Students elaborate on why they chose to leave in the early stages of university or return later
For many young adults, entering college is the first time that they will be out on their own. Being thrust into this fast paced environment with harder classes, jobs, tons of extracurriculars to join and just having to learn adult basics is stressful to say the least. Without a typical support system this process is made even harder. Some college freshman find that this experience will become too taxing and they may proceed to drop out.
Former first-year managerial economics major Adam Sorrell explained why he decided to drop out.
“My desired career path changed and a degree isn’t necessary for it […] I don’t regret it at all but I do plan on going back when I’m older and financially independent,” Sorrell said. “If I didn’t know what I wanted to do, and if I didn’t have to worry too much about the cost, I would definitely stay in school to figure something out.”
Another reason besides the financial issues that arise with the steep cost of college tuition or major studies problems, is that individuals may not like the college environment they are in.

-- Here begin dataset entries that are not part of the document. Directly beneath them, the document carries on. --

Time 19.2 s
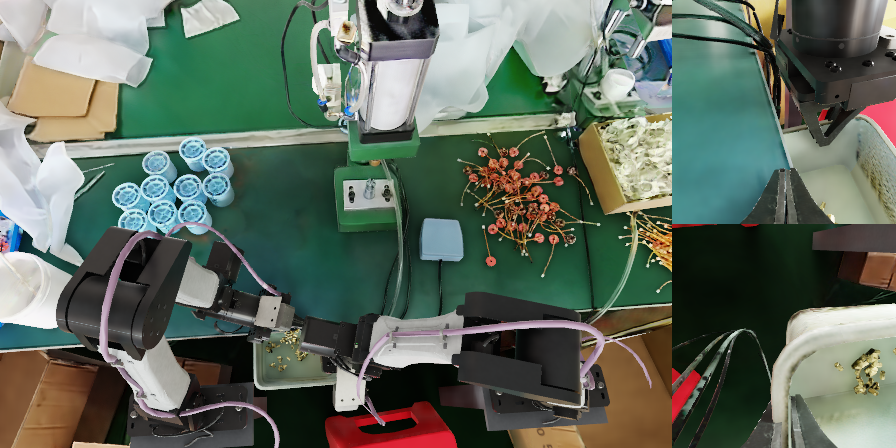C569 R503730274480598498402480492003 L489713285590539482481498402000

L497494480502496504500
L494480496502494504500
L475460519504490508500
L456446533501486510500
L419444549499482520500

Third-year biotechnology major Arielle Zur had a unique experience when it comes to this phenomena that surrounds university campus’ across the nation. She took a gap year after high school, attended Tulane University in New Orleans, Louisiana, dropped out, went to community college in California and then transferred to Davis this year.
“I decided to take a gap year because I had worked really hard in high school and I wanted to have a small break before having to work even harder,” Zur said. “I really didn’t want to return back to Tulane and all application cycles for the schools I wanted to attend were closed. I also know that of I went to a community college I could much more easily get into a UC as UCs take like 90% of their transfers from community colleges.”
Homesickness plays a large role in deciding whether to drop out of a university. Third-year pharmaceutical chemistry major Mary Westover, like Zur, attended a four-year private institution before attending Davis: Seattle University in Seattle, Washington.
“I realized at the end of my freshman year that I wanted to major in chemistry and do research,” Westover said. “Although I loved Seattle, I was a little homesick, Davis is a research school and much bigger […] I wanted to have more opportunities to explore my career interests.”
She also touched on the fact that she believes that if she attended a big public school, like Davis, in her freshman year then she might not have been able to handle everything as well as she can now, due to her past experiences.
“I think I would have been intimidated and too overwhelmed to get involved on campus,” Westover added.
First-year psychology major Maria Almaraz spoke about her choice in deciding to stay in a four-year public institution.
“I do feel like this was a more stressful choice because there’s more responsibility and financially there’s the pressure of doing better since you’re paying for what you’re taking,” Almaraz said. “I chose a four-year institution instead of community college because it had always been a goal of mine, and it was what I feel would make me look the best when looking for a job in the future.”